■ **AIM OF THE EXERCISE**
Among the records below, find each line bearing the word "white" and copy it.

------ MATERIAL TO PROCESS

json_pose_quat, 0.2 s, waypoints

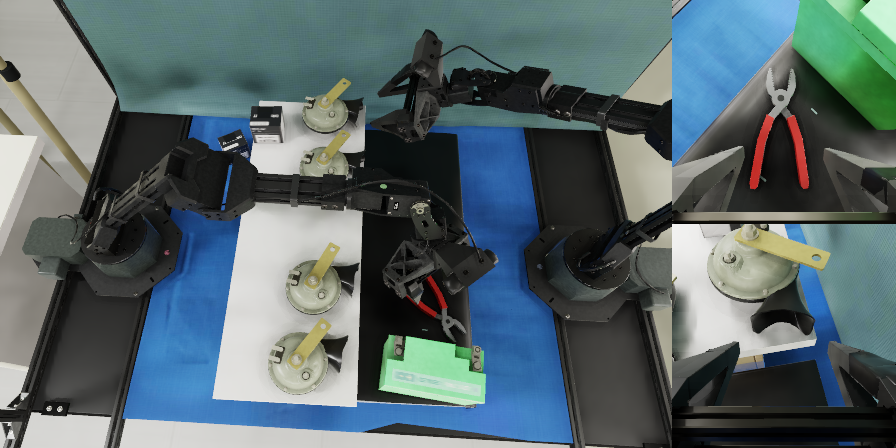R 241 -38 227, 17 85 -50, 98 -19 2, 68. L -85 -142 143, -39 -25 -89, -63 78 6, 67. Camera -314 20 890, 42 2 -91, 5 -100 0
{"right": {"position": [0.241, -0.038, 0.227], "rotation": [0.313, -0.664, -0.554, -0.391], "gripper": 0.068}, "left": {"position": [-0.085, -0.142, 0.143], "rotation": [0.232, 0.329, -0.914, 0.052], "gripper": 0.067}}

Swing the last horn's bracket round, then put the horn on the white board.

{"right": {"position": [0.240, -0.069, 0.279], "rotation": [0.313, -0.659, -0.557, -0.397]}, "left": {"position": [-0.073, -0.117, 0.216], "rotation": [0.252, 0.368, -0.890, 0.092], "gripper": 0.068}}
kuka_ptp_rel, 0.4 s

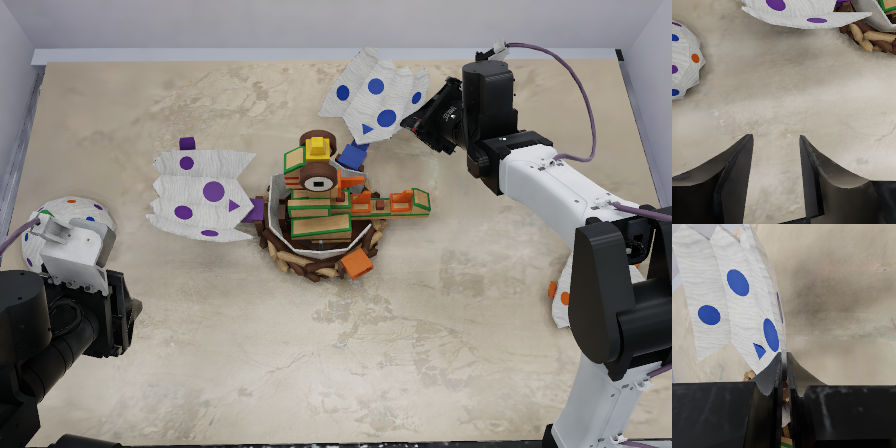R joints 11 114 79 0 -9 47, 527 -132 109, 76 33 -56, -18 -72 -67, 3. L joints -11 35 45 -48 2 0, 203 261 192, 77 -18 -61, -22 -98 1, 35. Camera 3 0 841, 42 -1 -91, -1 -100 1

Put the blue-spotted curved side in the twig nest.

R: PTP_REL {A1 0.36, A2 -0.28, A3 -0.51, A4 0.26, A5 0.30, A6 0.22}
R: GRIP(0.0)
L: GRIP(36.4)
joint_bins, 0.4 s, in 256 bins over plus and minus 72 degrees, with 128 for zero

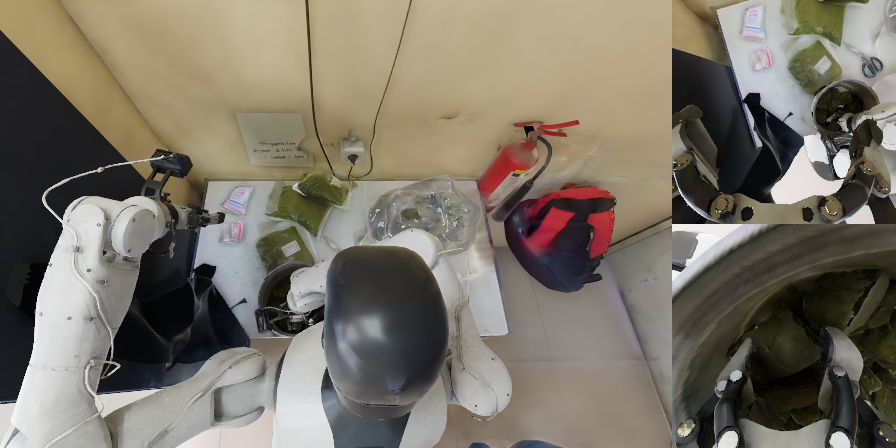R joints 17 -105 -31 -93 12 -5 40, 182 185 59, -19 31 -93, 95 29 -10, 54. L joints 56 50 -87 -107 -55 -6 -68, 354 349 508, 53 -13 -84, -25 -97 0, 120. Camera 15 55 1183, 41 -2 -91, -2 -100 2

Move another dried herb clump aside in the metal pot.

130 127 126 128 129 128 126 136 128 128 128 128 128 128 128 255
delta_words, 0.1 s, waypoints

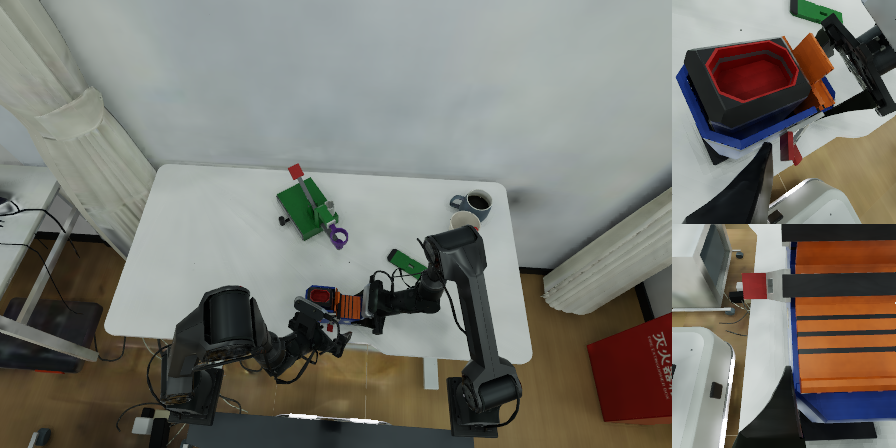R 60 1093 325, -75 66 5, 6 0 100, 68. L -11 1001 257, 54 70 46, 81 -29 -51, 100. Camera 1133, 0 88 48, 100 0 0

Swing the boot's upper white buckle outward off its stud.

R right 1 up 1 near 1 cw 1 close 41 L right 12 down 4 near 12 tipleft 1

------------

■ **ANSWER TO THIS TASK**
Swing the last horn's bracket round, then put the horn on the white board.
Swing the boot's upper white buckle outward off its stud.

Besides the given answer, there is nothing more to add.